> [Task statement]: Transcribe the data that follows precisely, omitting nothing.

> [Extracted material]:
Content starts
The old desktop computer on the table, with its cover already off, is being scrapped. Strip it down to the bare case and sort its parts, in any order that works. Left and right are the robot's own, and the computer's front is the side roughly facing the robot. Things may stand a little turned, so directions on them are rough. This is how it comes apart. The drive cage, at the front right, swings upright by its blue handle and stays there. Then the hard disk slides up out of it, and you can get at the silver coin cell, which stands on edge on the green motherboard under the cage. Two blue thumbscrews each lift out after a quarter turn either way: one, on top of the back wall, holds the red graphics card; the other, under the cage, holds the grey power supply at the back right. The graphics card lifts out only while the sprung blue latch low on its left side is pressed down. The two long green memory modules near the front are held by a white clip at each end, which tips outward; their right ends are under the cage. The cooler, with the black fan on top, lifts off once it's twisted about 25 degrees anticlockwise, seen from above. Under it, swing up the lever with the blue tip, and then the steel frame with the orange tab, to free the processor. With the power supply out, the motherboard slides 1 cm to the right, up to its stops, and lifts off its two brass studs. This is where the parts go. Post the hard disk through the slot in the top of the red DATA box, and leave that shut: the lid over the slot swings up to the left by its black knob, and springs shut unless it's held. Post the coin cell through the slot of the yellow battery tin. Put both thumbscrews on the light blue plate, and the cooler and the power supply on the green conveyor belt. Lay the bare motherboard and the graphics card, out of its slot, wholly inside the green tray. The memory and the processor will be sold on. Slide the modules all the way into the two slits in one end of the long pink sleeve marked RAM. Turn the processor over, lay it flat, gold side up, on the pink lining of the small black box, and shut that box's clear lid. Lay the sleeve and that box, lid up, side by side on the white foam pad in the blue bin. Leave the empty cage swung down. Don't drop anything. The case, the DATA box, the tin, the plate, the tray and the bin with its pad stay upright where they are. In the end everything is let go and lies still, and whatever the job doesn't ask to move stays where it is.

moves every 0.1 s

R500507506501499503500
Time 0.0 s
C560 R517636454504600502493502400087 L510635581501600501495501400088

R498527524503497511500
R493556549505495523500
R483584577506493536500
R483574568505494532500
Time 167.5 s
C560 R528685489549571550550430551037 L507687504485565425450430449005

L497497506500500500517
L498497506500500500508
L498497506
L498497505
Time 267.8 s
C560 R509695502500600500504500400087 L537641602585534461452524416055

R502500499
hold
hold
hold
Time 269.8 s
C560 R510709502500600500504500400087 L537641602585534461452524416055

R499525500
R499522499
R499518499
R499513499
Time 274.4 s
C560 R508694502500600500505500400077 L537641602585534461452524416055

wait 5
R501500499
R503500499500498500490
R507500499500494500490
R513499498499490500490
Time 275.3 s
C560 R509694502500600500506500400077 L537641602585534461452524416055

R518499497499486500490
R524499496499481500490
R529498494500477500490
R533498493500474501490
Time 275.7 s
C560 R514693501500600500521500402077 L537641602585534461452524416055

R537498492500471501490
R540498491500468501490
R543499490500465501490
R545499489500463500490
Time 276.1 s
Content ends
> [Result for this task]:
The old desktop computer on the table, with its cover already off, is being scrapped. Strip it down to the bare case and sort its parts, in any order that works. Left and right are the robot's own, and the computer's front is the side roughly facing the robot. Things may stand a little turned, so directions on them are rough. This is how it comes apart. The drive cage, at the front right, swings upright by its blue handle and stays there. Then the hard disk slides up out of it, and you can get at the silver coin cell, which stands on edge on the green motherboard under the cage. Two blue thumbscrews each lift out after a quarter turn either way: one, on top of the back wall, holds the red graphics card; the other, under the cage, holds the grey power supply at the back right. The graphics card lifts out only while the sprung blue latch low on its left side is pressed down. The two long green memory modules near the front are held by a white clip at each end, which tips outward; their right ends are under the cage. The cooler, with the black fan on top, lifts off once it's twisted about 25 degrees anticlockwise, seen from above. Under it, swing up the lever with the blue tip, and then the steel frame with the orange tab, to free the processor. With the power supply out, the motherboard slides 1 cm to the right, up to its stops, and lifts off its two brass studs. This is where the parts go. Post the hard disk through the slot in the top of the red DATA box, and leave that shut: the lid over the slot swings up to the left by its black knob, and springs shut unless it's held. Post the coin cell through the slot of the yellow battery tin. Put both thumbscrews on the light blue plate, and the cooler and the power supply on the green conveyor belt. Lay the bare motherboard and the graphics card, out of its slot, wholly inside the green tray. The memory and the processor will be sold on. Slide the modules all the way into the two slits in one end of the long pink sleeve marked RAM. Turn the processor over, lay it flat, gold side up, on the pink lining of the small black box, and shut that box's clear lid. Lay the sleeve and that box, lid up, side by side on the white foam pad in the blue bin. Leave the empty cage swung down. Don't drop anything. The case, the DATA box, the tin, the plate, the tray and the bin with its pad stay upright where they are. In the end everything is let go and lies still, and whatever the job doesn't ask to move stays where it is.

moves every 0.1 s

R500507506501499503500
Time 0.0 s
C560 R517636454504600502493502400087 L510635581501600501495501400088

R498527524503497511500
R493556549505495523500
R483584577506493536500
R483574568505494532500
Time 167.5 s
C560 R528685489549571550550430551037 L507687504485565425450430449005

L497497506500500500517
L498497506500500500508
L498497506
L498497505
Time 267.8 s
C560 R509695502500600500504500400087 L537641602585534461452524416055

R502500499
hold
hold
hold
Time 269.8 s
C560 R510709502500600500504500400087 L537641602585534461452524416055

R499525500
R499522499
R499518499
R499513499
Time 274.4 s
C560 R508694502500600500505500400077 L537641602585534461452524416055

wait 5
R501500499
R503500499500498500490
R507500499500494500490
R513499498499490500490
Time 275.3 s
C560 R509694502500600500506500400077 L537641602585534461452524416055

R518499497499486500490
R524499496499481500490
R529498494500477500490
R533498493500474501490
Time 275.7 s
C560 R514693501500600500521500402077 L537641602585534461452524416055

R537498492500471501490
R540498491500468501490
R543499490500465501490
R545499489500463500490
Time 276.1 s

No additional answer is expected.